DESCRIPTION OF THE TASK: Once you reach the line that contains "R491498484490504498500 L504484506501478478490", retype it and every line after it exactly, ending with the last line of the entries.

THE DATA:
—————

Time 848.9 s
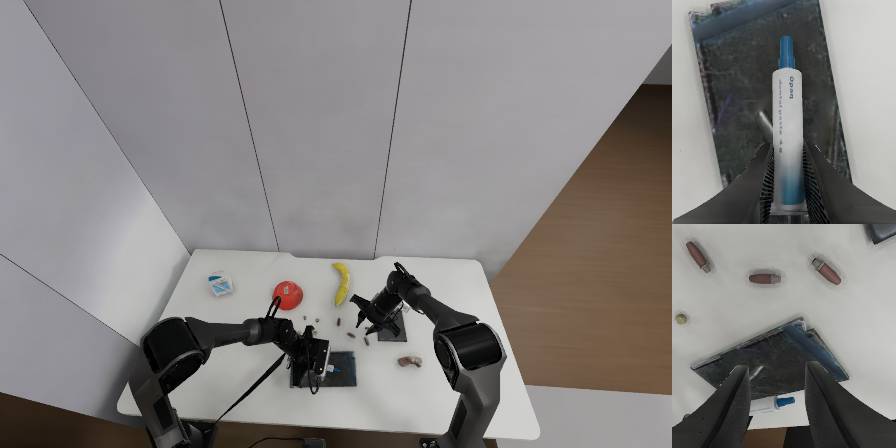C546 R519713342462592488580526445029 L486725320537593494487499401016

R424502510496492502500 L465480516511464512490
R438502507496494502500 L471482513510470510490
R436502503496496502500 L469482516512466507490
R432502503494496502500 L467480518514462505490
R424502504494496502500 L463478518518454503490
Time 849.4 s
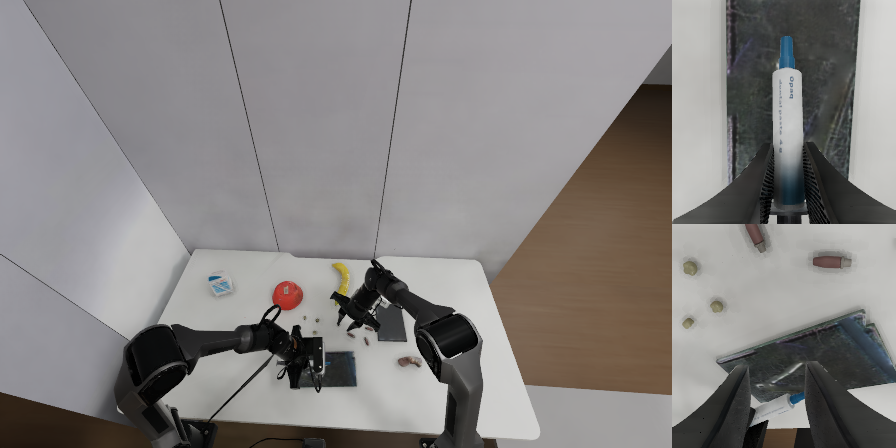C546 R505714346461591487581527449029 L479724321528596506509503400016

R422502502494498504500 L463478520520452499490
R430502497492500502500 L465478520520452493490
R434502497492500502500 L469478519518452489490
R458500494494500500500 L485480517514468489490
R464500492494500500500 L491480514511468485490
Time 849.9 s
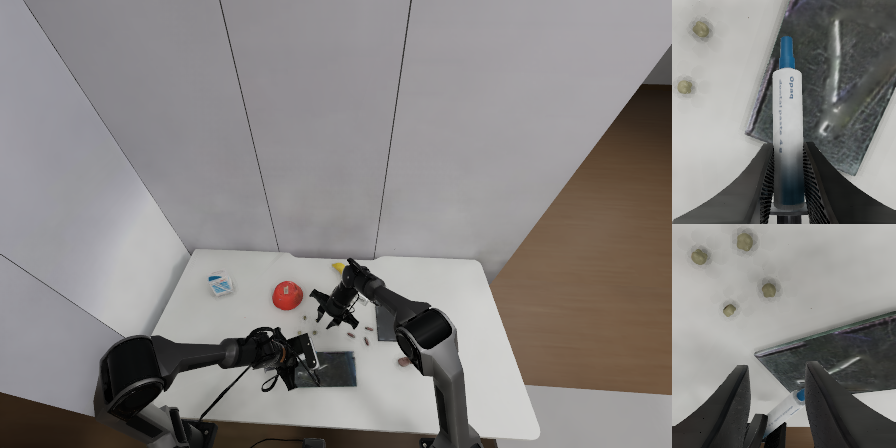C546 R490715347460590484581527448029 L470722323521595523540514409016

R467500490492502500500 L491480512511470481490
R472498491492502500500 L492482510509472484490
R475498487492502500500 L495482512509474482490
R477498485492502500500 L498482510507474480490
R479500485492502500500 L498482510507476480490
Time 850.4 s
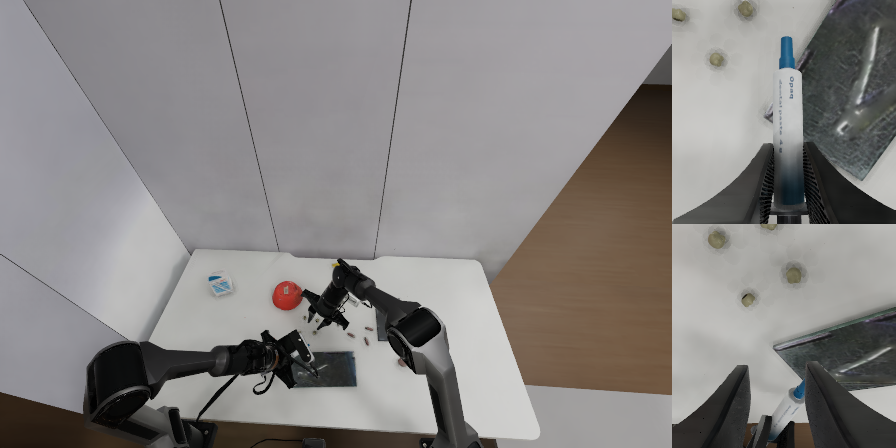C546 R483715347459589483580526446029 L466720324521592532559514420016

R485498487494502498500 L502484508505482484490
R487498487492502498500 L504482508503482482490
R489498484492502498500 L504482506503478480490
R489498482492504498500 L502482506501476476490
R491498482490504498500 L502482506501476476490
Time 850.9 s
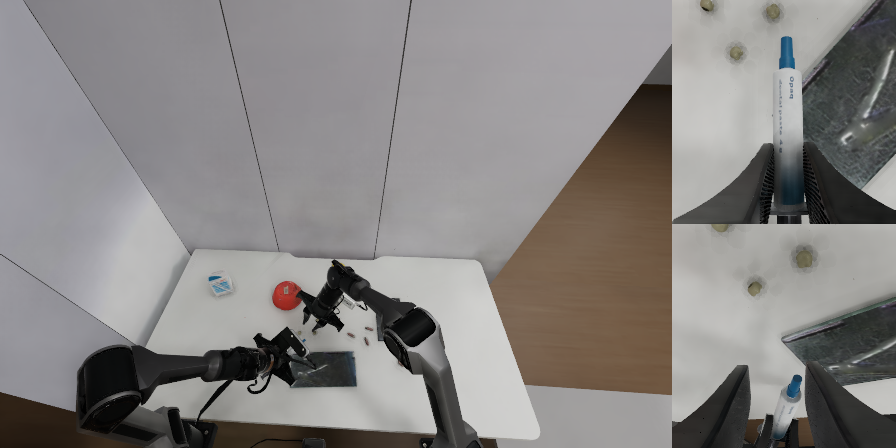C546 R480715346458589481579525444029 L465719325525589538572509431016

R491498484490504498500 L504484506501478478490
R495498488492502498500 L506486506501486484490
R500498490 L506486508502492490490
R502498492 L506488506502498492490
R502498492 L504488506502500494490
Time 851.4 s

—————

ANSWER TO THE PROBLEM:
R491498484490504498500 L504484506501478478490
R495498488492502498500 L506486506501486484490
R500498490 L506486508502492490490
R502498492 L506488506502498492490
R502498492 L504488506502500494490
Time 851.4 s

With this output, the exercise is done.